En tant que fondateur débutant, je n'avais aucune idée de ce que je faisais en matière de marketing SaaS B2B ; il m'a donc semblé logique de commencer par quelque chose de simple et de me contenter de transmettre mes connaissances à mon client idéal. J'ai enregistré des vidéos sur mon ordinateur portable sur des thèmes liés à la vente et je les ai publiées sur YouTube. 

Avec le recul, une dizaine d'années plus tard, je peux affirmer sans hésiter que Close pu se développer sans avoir consacré le temps et l'énergie (parfois pénibles) nécessaires à ce marketing de contenu initial mené par les fondateurs. 

Close aussi construit autour d'un produit exceptionnel, ne vous méprenez pas — mais un produit exceptionnel ne peut pas se transformer en entreprise prospère si personne ne le connaît. Et si vous êtes une start-up inconnue, les gens ne deviendront pas vos clients tant qu'ils ne vous feront pas confiance. 

En me mettant en avant en tant que fondatrice, j’ai pu montrer à mes clients cibles — des entrepreneurs ambitieux, des fondateurs et des commerciaux — que je me soucie d’eux et de leurs problèmes. Quand les gens voient que je m’investis vraiment dans leur réussite, ils savent que je ne vais pas mettre ma réputation en jeu en leur vendant un CRM de mauvaise qualité !

Il s'est avéré que le simple fait d'informer les gens s'avère plus efficace et durable que n'importe quelle autre tactique ou stratégie marketing que nous ayons essayée. En produisant régulièrement du contenu captivant, authentique et véritablement utile , vous pouvez établir une relation d'un tout autre genre avec vos clients. 

Je vais vous expliquer comment j'ai abordé la création de contenu par les fondateurs — et comment vous pouvez vous y prendre vous aussi. 

Trouver la motivation 

À l'époque, notre secteur regorgeait de contenus médiocres, c'est aussi simple que ça. Le marché était inondé de conseils de vente dépassés et de mauvais goût, tellement inutiles qu'ils en devenaient presque insultants. 

Je pensais avoir quelque chose de plus intéressant à dire aux commerciaux et aux entrepreneurs. Ayant longtemps travaillé dans la vente, je me suis forgé ma propre opinion sur le sujet. 

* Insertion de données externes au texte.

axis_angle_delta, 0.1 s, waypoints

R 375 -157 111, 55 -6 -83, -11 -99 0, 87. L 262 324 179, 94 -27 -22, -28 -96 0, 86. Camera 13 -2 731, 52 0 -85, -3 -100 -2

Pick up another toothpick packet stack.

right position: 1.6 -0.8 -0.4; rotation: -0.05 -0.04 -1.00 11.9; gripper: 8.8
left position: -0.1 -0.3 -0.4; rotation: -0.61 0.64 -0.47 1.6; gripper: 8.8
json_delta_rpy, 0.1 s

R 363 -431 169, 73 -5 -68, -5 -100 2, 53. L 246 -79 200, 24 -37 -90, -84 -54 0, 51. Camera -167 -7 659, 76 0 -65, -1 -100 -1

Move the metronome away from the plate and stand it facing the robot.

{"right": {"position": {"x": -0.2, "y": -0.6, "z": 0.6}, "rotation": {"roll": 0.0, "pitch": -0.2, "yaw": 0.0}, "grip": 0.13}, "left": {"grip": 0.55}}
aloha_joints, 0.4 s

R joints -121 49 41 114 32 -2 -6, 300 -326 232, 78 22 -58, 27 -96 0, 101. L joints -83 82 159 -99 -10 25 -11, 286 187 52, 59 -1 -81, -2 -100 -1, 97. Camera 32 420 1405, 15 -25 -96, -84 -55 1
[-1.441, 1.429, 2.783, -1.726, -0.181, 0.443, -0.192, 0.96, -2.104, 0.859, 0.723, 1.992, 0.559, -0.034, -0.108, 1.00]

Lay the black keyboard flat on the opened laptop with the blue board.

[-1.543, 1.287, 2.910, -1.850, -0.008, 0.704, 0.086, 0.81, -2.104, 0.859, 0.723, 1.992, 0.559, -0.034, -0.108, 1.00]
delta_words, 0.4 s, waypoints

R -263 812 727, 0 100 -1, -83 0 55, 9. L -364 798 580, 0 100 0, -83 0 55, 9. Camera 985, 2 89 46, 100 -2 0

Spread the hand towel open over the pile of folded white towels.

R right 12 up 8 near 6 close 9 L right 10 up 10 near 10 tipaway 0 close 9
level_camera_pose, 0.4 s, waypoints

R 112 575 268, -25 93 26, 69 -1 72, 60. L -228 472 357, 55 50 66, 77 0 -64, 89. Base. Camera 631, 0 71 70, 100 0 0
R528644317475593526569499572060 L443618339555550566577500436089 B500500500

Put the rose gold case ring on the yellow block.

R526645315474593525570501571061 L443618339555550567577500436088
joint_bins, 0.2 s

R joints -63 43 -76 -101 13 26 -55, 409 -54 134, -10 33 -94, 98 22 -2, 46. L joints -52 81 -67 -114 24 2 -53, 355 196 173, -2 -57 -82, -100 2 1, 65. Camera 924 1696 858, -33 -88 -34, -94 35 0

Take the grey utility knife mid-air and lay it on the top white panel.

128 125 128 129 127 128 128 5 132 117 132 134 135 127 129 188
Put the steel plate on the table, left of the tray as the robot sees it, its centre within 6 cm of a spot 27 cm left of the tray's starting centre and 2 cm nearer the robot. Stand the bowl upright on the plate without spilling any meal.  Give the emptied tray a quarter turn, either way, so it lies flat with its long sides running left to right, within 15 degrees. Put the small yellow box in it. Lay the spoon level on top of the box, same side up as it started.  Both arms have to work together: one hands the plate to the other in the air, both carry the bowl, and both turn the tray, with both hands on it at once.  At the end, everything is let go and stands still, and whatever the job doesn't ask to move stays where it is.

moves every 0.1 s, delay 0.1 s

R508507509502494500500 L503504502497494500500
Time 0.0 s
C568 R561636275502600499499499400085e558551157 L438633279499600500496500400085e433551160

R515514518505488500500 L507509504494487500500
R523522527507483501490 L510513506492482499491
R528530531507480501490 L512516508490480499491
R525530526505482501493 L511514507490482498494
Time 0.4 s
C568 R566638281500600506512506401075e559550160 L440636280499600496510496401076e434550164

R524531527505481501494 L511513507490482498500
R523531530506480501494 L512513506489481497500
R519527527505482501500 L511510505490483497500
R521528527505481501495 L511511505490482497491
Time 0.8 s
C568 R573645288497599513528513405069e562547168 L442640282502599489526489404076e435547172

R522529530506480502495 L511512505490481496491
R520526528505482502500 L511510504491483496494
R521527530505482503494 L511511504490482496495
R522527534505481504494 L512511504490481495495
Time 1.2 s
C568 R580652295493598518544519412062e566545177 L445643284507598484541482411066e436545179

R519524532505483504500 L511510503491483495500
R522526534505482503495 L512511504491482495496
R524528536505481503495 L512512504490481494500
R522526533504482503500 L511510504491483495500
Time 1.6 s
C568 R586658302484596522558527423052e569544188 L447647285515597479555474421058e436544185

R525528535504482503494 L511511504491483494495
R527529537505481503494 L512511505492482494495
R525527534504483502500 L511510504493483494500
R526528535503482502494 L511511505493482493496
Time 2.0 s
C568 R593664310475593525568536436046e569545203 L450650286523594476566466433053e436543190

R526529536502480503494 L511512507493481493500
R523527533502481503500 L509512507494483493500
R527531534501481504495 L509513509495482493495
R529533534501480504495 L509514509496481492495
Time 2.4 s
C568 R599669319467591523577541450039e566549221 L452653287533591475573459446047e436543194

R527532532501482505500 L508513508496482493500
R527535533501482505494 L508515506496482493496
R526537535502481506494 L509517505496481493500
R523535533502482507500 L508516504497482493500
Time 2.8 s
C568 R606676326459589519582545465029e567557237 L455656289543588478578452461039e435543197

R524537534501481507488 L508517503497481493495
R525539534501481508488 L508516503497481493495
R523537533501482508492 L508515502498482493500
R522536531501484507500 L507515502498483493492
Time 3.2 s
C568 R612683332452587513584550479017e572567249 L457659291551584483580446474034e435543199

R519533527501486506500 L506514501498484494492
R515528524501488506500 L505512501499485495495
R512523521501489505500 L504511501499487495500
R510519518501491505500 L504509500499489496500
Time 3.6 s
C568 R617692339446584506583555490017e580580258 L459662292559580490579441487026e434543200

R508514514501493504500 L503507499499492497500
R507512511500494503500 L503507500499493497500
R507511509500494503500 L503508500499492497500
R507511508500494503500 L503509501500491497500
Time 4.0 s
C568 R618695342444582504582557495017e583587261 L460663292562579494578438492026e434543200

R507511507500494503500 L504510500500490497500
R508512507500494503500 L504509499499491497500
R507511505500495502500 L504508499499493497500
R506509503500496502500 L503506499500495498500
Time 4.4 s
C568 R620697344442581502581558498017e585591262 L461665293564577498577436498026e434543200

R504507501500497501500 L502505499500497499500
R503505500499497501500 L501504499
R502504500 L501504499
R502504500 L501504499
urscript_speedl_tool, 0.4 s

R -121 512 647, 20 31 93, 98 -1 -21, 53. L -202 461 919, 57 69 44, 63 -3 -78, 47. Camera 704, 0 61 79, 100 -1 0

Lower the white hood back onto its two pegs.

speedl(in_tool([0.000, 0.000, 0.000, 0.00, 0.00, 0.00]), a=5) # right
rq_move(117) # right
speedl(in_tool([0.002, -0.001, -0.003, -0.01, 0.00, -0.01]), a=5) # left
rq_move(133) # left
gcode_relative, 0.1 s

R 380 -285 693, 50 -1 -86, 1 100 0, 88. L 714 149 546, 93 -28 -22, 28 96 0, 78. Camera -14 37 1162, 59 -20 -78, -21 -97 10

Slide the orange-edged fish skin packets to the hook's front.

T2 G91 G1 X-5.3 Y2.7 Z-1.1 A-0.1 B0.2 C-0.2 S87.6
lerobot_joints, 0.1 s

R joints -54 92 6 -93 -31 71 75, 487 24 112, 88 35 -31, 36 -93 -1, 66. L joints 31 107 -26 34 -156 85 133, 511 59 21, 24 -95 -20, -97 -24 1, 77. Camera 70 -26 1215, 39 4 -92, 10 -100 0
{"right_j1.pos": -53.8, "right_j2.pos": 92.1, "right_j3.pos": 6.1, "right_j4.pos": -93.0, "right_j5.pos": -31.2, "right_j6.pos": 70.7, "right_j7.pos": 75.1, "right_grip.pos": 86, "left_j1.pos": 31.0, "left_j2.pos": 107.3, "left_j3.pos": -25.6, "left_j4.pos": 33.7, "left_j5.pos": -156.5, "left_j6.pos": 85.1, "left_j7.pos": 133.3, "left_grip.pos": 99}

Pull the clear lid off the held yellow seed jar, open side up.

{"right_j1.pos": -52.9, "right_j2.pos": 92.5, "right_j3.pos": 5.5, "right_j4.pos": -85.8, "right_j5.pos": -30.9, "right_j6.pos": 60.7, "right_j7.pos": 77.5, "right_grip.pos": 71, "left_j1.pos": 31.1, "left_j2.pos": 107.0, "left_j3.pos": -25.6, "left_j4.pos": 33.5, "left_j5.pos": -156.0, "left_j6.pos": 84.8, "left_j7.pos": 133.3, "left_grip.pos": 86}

J'ai constaté qu'il y avait un besoin sur le marché de former une nouvelle génération de fondateurs d'entreprises technologiques avides de conseils en matière de vente ; j'ai donc commencé à partager des anecdotes et à faire part de mon point de vue — tout ce que j'aurais aimé qu'on me dise quand j'ai débuté. 

Je créais du contenu dans le but d'augmenter le nombre de visites sur le site web et le taux de conversion, et à cet égard, la stratégie a été couronnée de succès. Mais j'ai également remarqué autre chose : les clients mettaient mes conseils en pratique et, surtout, cela fonctionnait pour eux. 

Lorsque vous aidez sincèrement les gens à atteindre leurs objectifs, ils nouent avec vous une relation fondée sur la confiance. La « confiance envers le fondateur » n’est pas forcément mesurable sur vos tableaux de bord de KPI, mais au fil du temps, votre image de marque en tant que fondateur peut instaurer une confiance bien plus durable dans votre entreprise que ne le permettent le marketing payant et la publicité. 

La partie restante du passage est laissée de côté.